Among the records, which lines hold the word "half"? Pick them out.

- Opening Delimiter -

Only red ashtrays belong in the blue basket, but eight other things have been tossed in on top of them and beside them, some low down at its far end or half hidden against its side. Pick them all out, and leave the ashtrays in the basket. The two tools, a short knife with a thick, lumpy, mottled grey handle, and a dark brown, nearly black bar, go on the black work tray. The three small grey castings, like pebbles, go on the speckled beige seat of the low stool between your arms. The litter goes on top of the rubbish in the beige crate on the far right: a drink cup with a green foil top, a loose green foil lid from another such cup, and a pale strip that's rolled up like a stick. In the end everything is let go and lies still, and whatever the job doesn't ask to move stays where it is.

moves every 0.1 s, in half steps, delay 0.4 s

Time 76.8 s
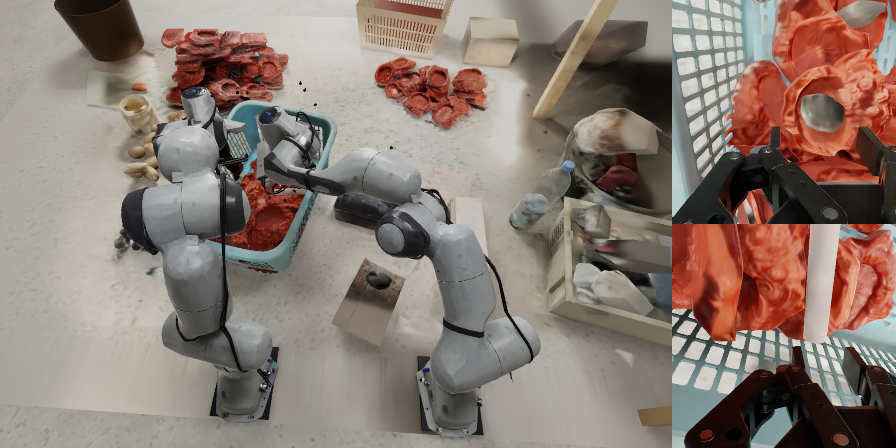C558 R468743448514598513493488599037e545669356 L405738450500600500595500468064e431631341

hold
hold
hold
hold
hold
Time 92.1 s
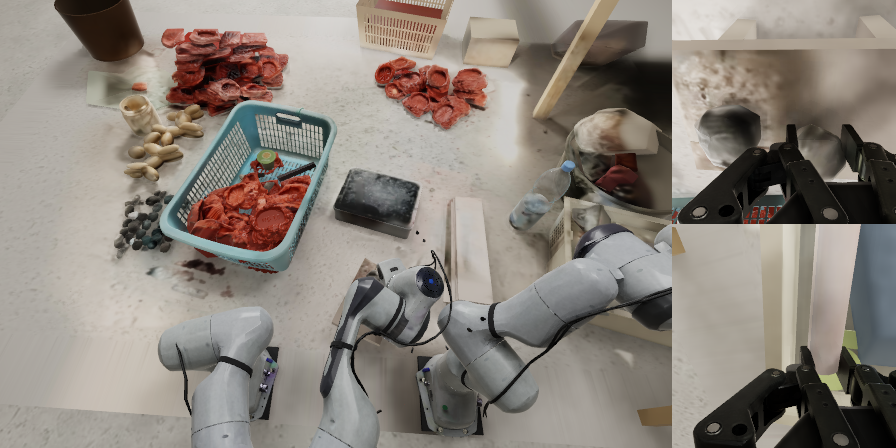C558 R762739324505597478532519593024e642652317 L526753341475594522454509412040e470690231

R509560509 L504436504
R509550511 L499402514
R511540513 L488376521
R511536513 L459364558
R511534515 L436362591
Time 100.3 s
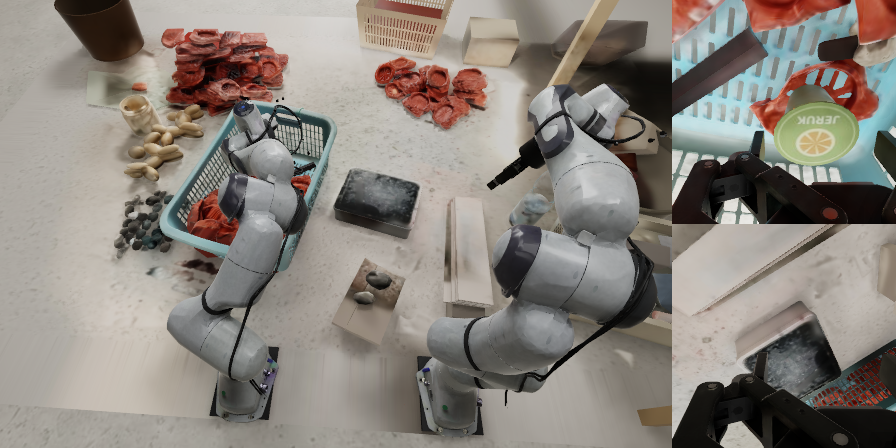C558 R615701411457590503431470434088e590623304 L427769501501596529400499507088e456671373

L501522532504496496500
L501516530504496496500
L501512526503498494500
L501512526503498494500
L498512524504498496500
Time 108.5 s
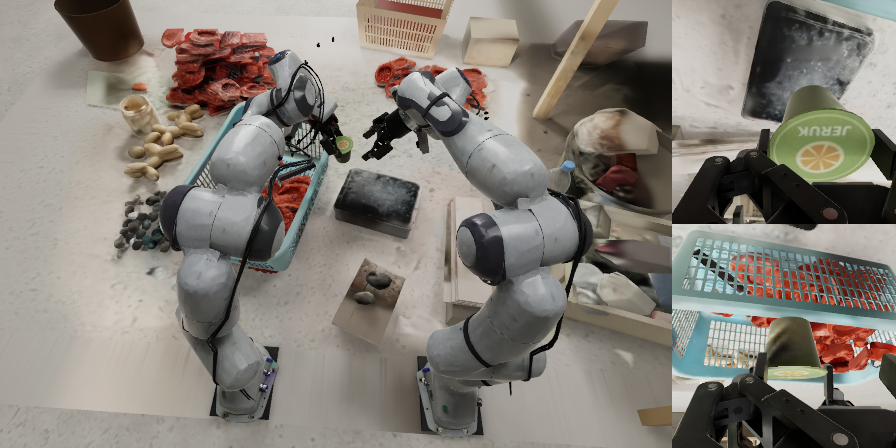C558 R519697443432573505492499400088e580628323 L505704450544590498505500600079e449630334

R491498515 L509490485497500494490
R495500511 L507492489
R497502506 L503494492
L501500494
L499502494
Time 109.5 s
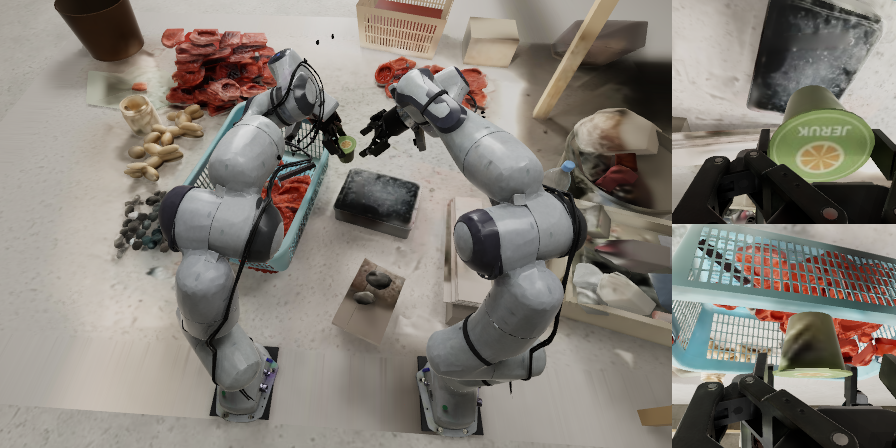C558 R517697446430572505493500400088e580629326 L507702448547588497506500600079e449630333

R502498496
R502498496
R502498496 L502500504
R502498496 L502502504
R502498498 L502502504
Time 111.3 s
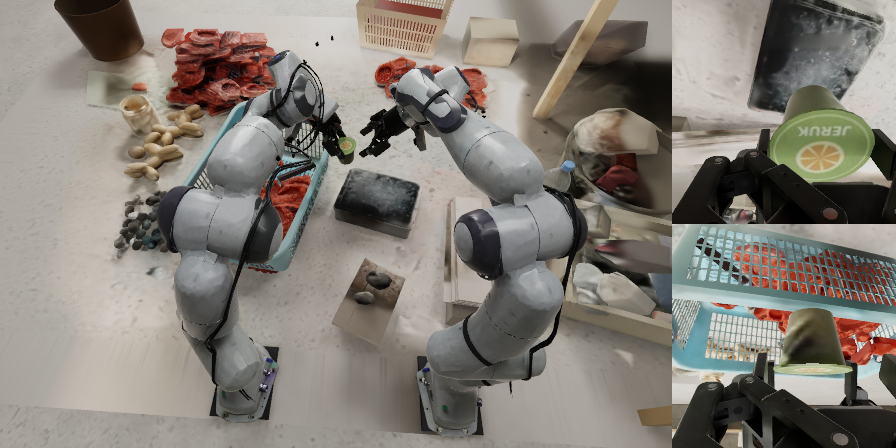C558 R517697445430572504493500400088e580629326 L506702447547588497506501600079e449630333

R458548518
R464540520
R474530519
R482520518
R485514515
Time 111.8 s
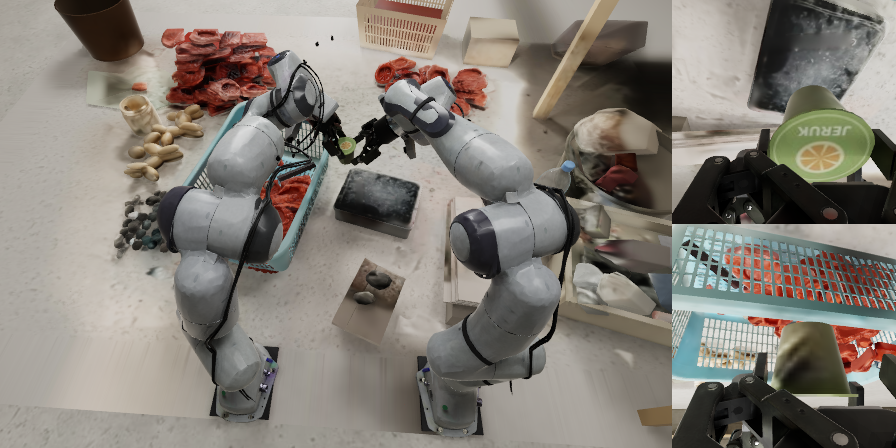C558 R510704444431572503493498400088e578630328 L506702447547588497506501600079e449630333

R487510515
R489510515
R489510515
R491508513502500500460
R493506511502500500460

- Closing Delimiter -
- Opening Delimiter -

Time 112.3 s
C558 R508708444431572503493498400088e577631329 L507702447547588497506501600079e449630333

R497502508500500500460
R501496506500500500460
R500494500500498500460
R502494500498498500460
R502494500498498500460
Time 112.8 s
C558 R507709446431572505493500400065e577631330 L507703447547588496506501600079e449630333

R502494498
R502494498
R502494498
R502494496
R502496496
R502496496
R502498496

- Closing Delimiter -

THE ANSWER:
Only red ashtrays belong in the blue basket, but eight other things have been tossed in on top of them and beside them, some low down at its far end or half hidden against its side. Pick them all out, and leave the ashtrays in the basket. The two tools, a short knife with a thick, lumpy, mottled grey handle, and a dark brown, nearly black bar, go on the black work tray. The three small grey castings, like pebbles, go on the speckled beige seat of the low stool between your arms. The litter goes on top of the rubbish in the beige crate on the far right: a drink cup with a green foil top, a loose green foil lid from another such cup, and a pale strip that's rolled up like a stick. In the end everything is let go and lies still, and whatever the job doesn't ask to move stays where it is.
moves every 0.1 s, in half steps, delay 0.4 s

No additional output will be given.